Extension for adult carers
The extended right was introduced by the Work and Families Act 2006. Its aim is to extend the right to request flexible working to employees of all categories (providing they have 26 weeks’ continuous service) where the purpose of the request is to enable the carer to care for an adult so long as the employee satisfies the prescribed relationship criteria. Employers should be revising their flexible working practices. The Department of Trade and Industry (DTI) has issued guidance as to the sorts of activities it anticipates care‑givers are likely to be involved with. These include help with personal care, mobility, administering medicine and other nursing tasks; help with transport, housework and financial matters; keeping the dependant company and providing emotional support.
There is some evidence that adult carers fall into certain categories. For instance, certain ethnic groups have very family-orientated caring practices; middle-aged workers may have responsibility for caring for elderly parents. It is possible, therefore, that certain employees whose requests for flexible working have been rejected may seek to bring claims of discrimination on grounds such as age, race or religion. However, the evidence that a refusal to allow flexible working patterns has a disproportionate impact on these types of groups will be significantly less compelling than its impact on child carers and consequently, any such claims will be significantly weaker.

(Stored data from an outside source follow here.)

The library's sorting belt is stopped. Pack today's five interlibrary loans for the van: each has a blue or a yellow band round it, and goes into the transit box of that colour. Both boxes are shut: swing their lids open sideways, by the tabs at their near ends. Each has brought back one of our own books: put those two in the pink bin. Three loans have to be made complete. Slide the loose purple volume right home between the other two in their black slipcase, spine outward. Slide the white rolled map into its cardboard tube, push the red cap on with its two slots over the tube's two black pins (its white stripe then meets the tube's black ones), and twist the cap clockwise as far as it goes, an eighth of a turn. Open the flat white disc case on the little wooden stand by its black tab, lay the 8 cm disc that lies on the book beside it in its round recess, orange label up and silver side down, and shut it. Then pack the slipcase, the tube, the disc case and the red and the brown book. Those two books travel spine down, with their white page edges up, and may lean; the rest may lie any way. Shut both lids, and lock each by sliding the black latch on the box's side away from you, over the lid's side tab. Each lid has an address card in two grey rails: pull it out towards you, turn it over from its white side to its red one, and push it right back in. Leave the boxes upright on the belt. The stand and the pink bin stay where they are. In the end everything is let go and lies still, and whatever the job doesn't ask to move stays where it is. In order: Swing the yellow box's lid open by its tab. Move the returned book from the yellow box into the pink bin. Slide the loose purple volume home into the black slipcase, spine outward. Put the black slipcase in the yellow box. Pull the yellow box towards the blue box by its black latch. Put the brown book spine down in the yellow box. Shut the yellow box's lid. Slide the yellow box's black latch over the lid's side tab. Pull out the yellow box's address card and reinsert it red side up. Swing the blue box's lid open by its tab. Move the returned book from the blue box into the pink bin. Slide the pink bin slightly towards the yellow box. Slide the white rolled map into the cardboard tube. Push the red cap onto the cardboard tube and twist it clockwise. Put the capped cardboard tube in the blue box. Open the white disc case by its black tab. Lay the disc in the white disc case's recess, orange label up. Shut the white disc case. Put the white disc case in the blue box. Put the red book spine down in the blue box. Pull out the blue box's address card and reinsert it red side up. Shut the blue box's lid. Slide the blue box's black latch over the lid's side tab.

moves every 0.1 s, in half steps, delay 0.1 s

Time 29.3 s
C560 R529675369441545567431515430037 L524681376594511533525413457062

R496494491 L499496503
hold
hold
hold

The extension of the right will be welcomed by many employees who until now have sought to juggle the competing demands of work and caring for dependants. However, faced with an employer who is already feeling overburdened by family friendly rights, they may be disappointed. The DTI suggests that flexible working patterns raise staff morale, decrease absenteeism and improve staff retention rates. However, without any threat of a discrimination claim to leverage an application brought under the extended rights, carers could find that their applications to work flexibly do not have an equal footing with applications made by parents.
In order to avoid compromising working practices further, employers could be tempted to simply reject applications made by carers by citing business reasons. In addition, calls earlier this year by the Children’s Minister, Beverley Hughes, to extend flexible working rights to all employees will have done little to reassure employers that the scope of flexible working remains limited. If Hughes has her way, flexible working could soon become a workforce‑wide phenomena and this prospect may encourage employers to turn away requests before the floodgates open.
That said, flexible working is not a new concept for employers. For most, the right-to-request mechanism is well established and certain employers have devised effective systems for dealing with flexible working, such as job share arrangements. Research shows that many employers already offer flexible working arrangements well beyond the statutory minimum. Having accepted their duties in relation to parents, employers may be reluctant to refuse carers an equal opportunity to work flexibly and, against the current climate of high-profile, high-value discrimination claims, equality of treatment among employees should, by now, be uppermost in the minds of all employers.
Louise Mason is an associate in the employment group at Lovells.